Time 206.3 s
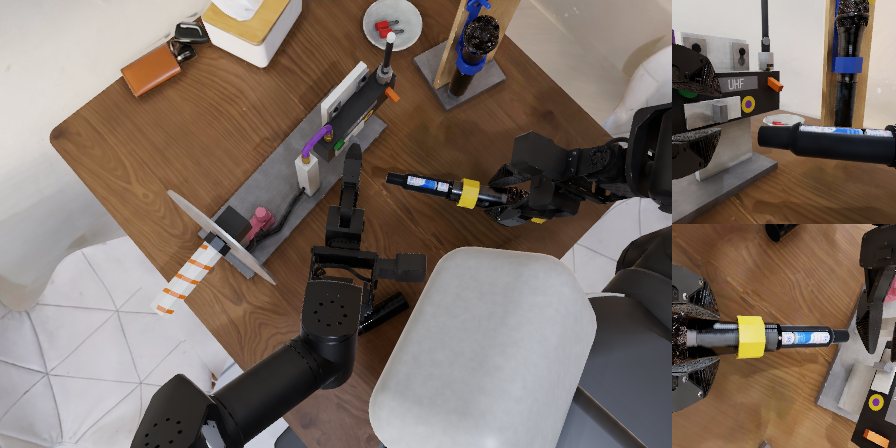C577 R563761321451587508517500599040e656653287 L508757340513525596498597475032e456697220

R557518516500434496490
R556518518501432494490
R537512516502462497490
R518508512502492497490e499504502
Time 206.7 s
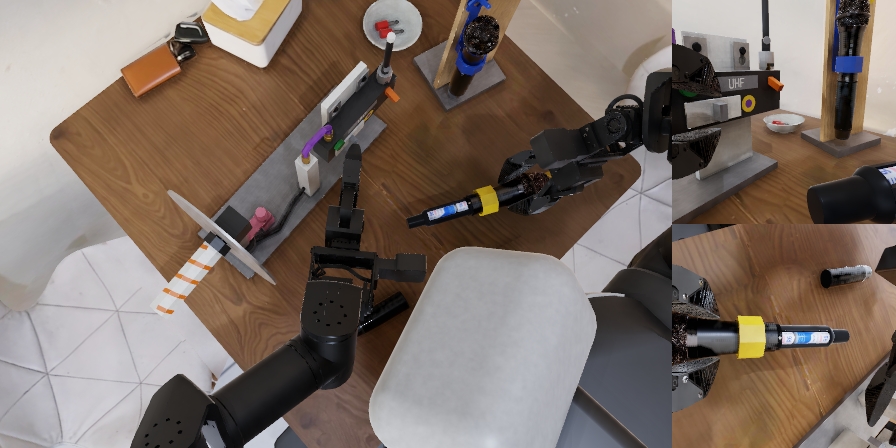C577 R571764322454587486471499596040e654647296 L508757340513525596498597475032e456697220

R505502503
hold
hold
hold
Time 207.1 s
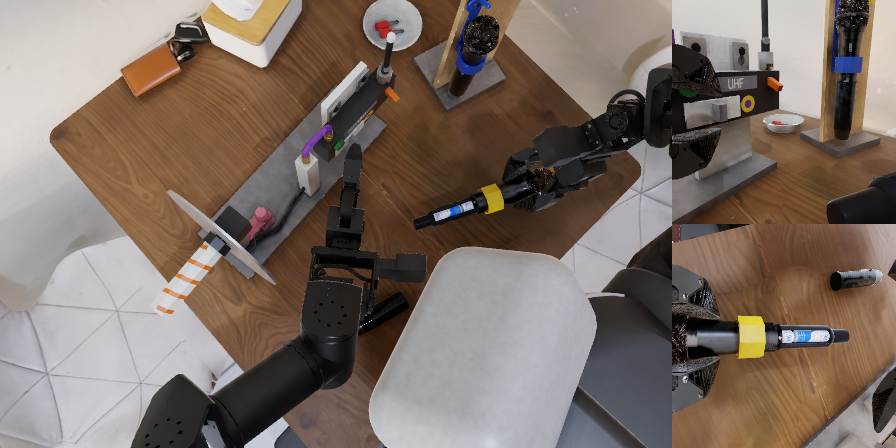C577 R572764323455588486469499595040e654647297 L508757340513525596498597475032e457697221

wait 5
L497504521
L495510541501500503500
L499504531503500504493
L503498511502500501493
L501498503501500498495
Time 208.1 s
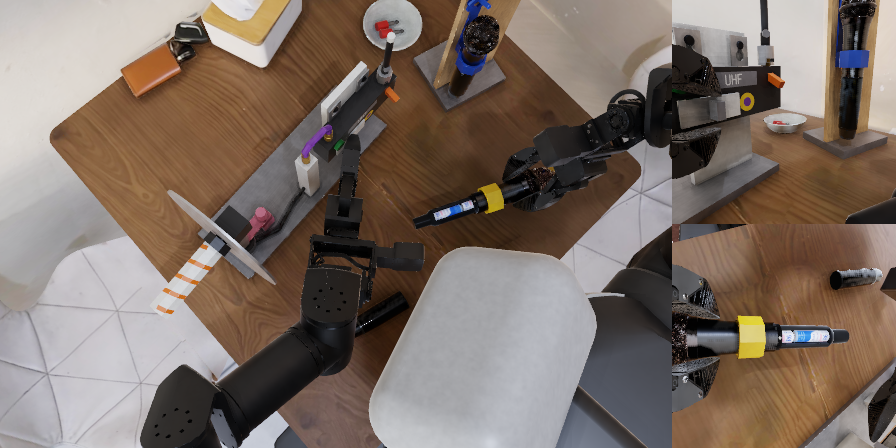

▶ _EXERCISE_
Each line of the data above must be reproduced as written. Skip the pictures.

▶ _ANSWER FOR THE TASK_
Time 206.3 s
C577 R563761321451587508517500599040e656653287 L508757340513525596498597475032e456697220

R557518516500434496490
R556518518501432494490
R537512516502462497490
R518508512502492497490e499504502
Time 206.7 s
C577 R571764322454587486471499596040e654647296 L508757340513525596498597475032e456697220

R505502503
hold
hold
hold
Time 207.1 s
C577 R572764323455588486469499595040e654647297 L508757340513525596498597475032e457697221

wait 5
L497504521
L495510541501500503500
L499504531503500504493
L503498511502500501493
L501498503501500498495
Time 208.1 s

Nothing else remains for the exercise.